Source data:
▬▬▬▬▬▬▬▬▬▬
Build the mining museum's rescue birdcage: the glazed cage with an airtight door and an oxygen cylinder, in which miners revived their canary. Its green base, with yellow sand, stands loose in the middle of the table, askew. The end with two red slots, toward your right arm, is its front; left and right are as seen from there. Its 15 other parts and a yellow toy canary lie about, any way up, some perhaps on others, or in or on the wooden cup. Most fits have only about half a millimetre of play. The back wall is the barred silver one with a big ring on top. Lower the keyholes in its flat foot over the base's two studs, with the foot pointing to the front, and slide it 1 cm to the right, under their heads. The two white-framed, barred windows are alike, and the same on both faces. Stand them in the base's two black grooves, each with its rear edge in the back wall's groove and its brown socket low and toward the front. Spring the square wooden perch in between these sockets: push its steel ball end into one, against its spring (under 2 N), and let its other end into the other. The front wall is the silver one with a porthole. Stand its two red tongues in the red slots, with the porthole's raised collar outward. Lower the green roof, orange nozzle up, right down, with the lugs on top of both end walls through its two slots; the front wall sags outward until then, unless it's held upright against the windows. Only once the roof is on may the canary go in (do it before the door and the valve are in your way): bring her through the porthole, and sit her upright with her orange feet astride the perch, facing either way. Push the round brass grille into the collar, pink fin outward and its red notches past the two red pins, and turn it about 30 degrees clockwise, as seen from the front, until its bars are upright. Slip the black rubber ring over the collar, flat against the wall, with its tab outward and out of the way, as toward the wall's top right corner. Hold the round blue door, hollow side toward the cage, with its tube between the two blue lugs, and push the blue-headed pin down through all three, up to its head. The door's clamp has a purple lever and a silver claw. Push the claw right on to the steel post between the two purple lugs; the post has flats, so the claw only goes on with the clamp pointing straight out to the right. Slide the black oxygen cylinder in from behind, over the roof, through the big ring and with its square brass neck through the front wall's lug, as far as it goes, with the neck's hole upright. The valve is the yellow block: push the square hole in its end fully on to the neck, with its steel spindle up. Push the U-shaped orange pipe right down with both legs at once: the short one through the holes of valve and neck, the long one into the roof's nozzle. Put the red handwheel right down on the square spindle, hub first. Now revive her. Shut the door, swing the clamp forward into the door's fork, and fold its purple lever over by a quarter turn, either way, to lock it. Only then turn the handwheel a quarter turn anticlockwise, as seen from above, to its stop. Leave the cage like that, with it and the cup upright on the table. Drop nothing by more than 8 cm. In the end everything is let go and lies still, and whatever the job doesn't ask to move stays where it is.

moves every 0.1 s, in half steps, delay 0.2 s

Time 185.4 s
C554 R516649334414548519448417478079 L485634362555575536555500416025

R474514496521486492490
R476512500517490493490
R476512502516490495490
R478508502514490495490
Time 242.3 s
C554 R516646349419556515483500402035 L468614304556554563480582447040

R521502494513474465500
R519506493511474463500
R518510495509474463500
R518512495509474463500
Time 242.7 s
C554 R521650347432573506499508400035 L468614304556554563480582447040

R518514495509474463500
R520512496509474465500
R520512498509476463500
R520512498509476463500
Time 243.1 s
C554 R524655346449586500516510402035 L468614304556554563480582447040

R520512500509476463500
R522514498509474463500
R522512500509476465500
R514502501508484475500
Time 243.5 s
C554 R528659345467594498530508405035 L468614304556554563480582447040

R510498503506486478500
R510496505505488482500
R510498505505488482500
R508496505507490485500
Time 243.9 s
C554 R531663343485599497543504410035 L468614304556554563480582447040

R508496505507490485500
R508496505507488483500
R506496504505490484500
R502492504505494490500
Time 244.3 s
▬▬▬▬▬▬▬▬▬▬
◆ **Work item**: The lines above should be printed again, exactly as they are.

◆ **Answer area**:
Build the mining museum's rescue birdcage: the glazed cage with an airtight door and an oxygen cylinder, in which miners revived their canary. Its green base, with yellow sand, stands loose in the middle of the table, askew. The end with two red slots, toward your right arm, is its front; left and right are as seen from there. Its 15 other parts and a yellow toy canary lie about, any way up, some perhaps on others, or in or on the wooden cup. Most fits have only about half a millimetre of play. The back wall is the barred silver one with a big ring on top. Lower the keyholes in its flat foot over the base's two studs, with the foot pointing to the front, and slide it 1 cm to the right, under their heads. The two white-framed, barred windows are alike, and the same on both faces. Stand them in the base's two black grooves, each with its rear edge in the back wall's groove and its brown socket low and toward the front. Spring the square wooden perch in between these sockets: push its steel ball end into one, against its spring (under 2 N), and let its other end into the other. The front wall is the silver one with a porthole. Stand its two red tongues in the red slots, with the porthole's raised collar outward. Lower the green roof, orange nozzle up, right down, with the lugs on top of both end walls through its two slots; the front wall sags outward until then, unless it's held upright against the windows. Only once the roof is on may the canary go in (do it before the door and the valve are in your way): bring her through the porthole, and sit her upright with her orange feet astride the perch, facing either way. Push the round brass grille into the collar, pink fin outward and its red notches past the two red pins, and turn it about 30 degrees clockwise, as seen from the front, until its bars are upright. Slip the black rubber ring over the collar, flat against the wall, with its tab outward and out of the way, as toward the wall's top right corner. Hold the round blue door, hollow side toward the cage, with its tube between the two blue lugs, and push the blue-headed pin down through all three, up to its head. The door's clamp has a purple lever and a silver claw. Push the claw right on to the steel post between the two purple lugs; the post has flats, so the claw only goes on with the clamp pointing straight out to the right. Slide the black oxygen cylinder in from behind, over the roof, through the big ring and with its square brass neck through the front wall's lug, as far as it goes, with the neck's hole upright. The valve is the yellow block: push the square hole in its end fully on to the neck, with its steel spindle up. Push the U-shaped orange pipe right down with both legs at once: the short one through the holes of valve and neck, the long one into the roof's nozzle. Put the red handwheel right down on the square spindle, hub first. Now revive her. Shut the door, swing the clamp forward into the door's fork, and fold its purple lever over by a quarter turn, either way, to lock it. Only then turn the handwheel a quarter turn anticlockwise, as seen from above, to its stop. Leave the cage like that, with it and the cup upright on the table. Drop nothing by more than 8 cm. In the end everything is let go and lies still, and whatever the job doesn't ask to move stays where it is.

moves every 0.1 s, in half steps, delay 0.2 s

Time 185.4 s
C554 R516649334414548519448417478079 L485634362555575536555500416025

R474514496521486492490
R476512500517490493490
R476512502516490495490
R478508502514490495490
Time 242.3 s
C554 R516646349419556515483500402035 L468614304556554563480582447040

R521502494513474465500
R519506493511474463500
R518510495509474463500
R518512495509474463500
Time 242.7 s
C554 R521650347432573506499508400035 L468614304556554563480582447040

R518514495509474463500
R520512496509474465500
R520512498509476463500
R520512498509476463500
Time 243.1 s
C554 R524655346449586500516510402035 L468614304556554563480582447040

R520512500509476463500
R522514498509474463500
R522512500509476465500
R514502501508484475500
Time 243.5 s
C554 R528659345467594498530508405035 L468614304556554563480582447040

R510498503506486478500
R510496505505488482500
R510498505505488482500
R508496505507490485500
Time 243.9 s
C554 R531663343485599497543504410035 L468614304556554563480582447040

R508496505507490485500
R508496505507488483500
R506496504505490484500
R502492504505494490500
Time 244.3 s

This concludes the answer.